При первых звуках чудного пения дверь в глубине зала, выходившая в сад, тихонько отворилась, и в ней показалась белокурая, кудрявая головка дофина. За ним стояли де Турзель и принцесса Елизавета, которые, подобно принцу, притаив дыхание, слушали арию.

Когда же голос Марии Антуанетты замер в скорбном вздохе, дофин бросился к матери через зал с распростертыми объятиями.

— Мама-королева, — сияя радостью, воскликнул он, — ты опять поешь! Я уже думал, что ты разучилась петь. Но ты опять запела, и мы все снова счастливы.

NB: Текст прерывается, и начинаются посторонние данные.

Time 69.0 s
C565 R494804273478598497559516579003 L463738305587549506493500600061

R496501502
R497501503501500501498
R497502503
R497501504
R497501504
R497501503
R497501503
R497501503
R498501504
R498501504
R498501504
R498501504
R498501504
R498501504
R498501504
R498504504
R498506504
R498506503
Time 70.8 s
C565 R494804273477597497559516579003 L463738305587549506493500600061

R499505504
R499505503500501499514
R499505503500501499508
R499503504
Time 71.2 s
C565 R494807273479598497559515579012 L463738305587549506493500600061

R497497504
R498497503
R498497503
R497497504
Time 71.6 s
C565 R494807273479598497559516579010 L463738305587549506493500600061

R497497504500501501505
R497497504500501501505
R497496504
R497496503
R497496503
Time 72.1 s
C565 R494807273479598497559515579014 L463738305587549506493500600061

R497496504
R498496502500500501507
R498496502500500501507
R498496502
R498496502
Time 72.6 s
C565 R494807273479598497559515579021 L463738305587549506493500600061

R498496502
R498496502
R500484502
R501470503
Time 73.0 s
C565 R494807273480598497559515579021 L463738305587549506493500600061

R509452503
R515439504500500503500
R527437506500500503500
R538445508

Мария Антуанетта заключила мальчика в объятия, не противореча ему, и с улыбкой кивнула обеим дамам, которые теперь приблизились и стали извиняться в том, что уступили просьбам дофина и осмелились зайти сюда без позволения.

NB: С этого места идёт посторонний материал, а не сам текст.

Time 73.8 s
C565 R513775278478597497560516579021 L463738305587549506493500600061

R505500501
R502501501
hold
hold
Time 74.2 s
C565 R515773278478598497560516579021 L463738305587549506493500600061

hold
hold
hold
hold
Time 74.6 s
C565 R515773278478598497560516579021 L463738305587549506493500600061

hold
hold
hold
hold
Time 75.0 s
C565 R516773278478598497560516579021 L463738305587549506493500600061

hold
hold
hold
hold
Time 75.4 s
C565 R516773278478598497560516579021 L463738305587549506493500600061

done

— О, милая мама-королева, — заговорил дофин, ласкаясь к матери и покрывая поцелуями ее руки, — сегодня я учился очень прилежно; аббат доволен мною и похвалил меня, потому что я хорошо писал и делал арифметические задачи. Не наградишь ли ты меня за это, мама-королева?

— Какой же награды желаешь ты, дитя мое? — улыбаясь, спросила Мария Антуанетта.

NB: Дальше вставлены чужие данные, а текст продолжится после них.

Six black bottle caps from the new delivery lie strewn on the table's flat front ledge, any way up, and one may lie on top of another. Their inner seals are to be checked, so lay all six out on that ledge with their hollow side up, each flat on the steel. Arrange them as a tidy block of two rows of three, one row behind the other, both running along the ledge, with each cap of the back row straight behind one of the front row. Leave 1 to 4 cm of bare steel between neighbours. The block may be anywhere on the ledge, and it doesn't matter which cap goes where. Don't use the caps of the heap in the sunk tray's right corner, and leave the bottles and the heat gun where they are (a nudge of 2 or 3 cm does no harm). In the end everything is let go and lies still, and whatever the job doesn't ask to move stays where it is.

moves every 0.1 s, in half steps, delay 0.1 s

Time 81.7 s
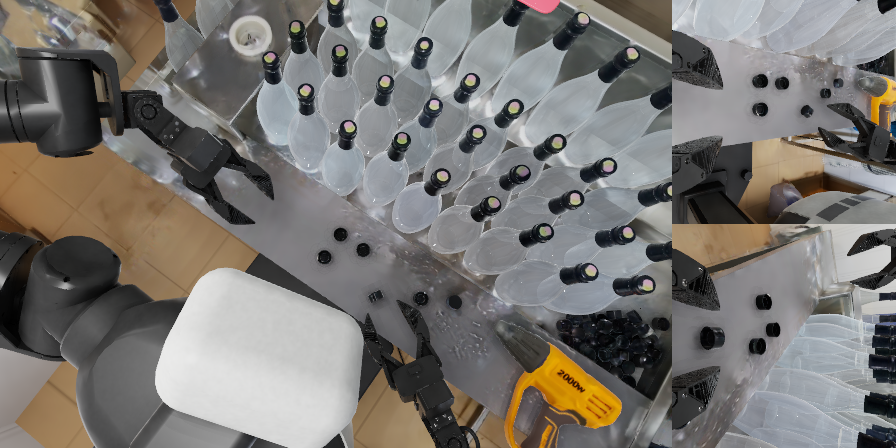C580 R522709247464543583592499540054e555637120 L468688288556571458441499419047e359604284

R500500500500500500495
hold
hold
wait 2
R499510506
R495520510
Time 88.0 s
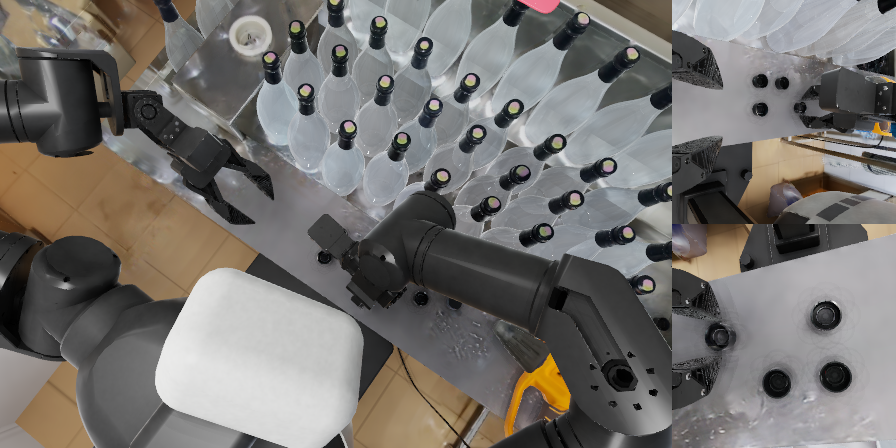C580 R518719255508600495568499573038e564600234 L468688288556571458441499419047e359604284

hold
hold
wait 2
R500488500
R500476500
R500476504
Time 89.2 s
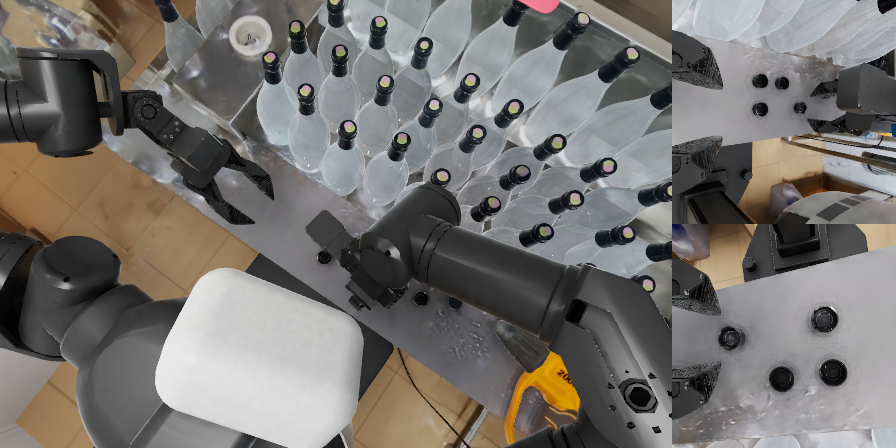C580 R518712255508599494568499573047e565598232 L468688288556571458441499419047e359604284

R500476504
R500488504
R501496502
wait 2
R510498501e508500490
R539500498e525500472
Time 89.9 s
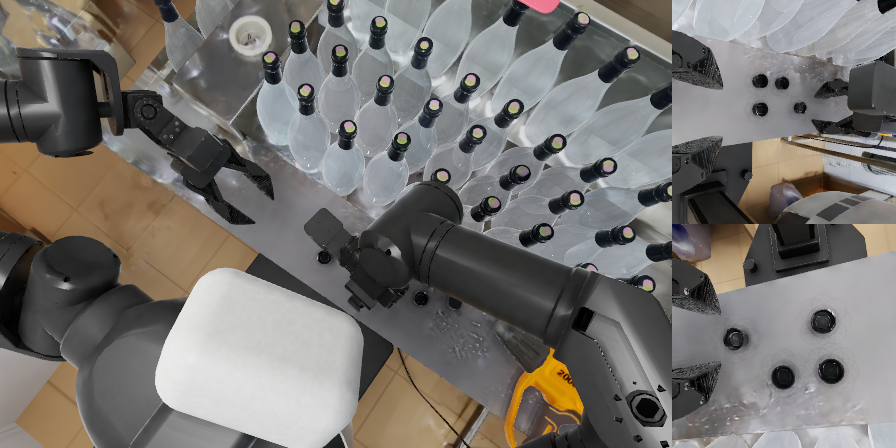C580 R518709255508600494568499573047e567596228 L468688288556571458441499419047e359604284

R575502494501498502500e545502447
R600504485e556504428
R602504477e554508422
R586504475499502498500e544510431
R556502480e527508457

— Прежде обещай, что ты не откажешь мне.

— Хорошо, обещаю, мой маленький Луи. Говори же, чего ты хочешь!

— Мама-королева, прошу тебя: спой мне песенку и позволь моим обеим приятельницам послушать ее.

— Хорошо, я спою, — ответила Мария Антуанетта, — и пусть наши милые приятельницы слушают вместе с тобою.

Лицо мальчика просияло от радости; с серьезной поспешностью подкатил он кресло к самому спинету и с важной миной уселся в него. Елизавета опустилась возле него на табурет, а де Турзель встала за креслом дофина, опираясь на его спинку.

— Ну, пой теперь, мама, пой! — попросил дофин.

Мария Антуанетта кивнула ему и заиграла прелюдию, а когда ее взоры обратились теперь на группу слушателей, они просияли радостью и бросили благодарный взгляд на небо.

За минуту пред тем королева чувствовала себя одинокой, с болью в сердце вспоминала об отсутствующих друзьях, и вдруг судьба как будто вздумала напомнить ей о счастье, которое еще не было отнято у нее суровым жребием; она послала ей сына и невестку, нежно любивших ее, и кроткую, любящую де Турзель, которая, как узнала Мария Антуанетта, никогда не изменила бы ей и не покинула бы ее.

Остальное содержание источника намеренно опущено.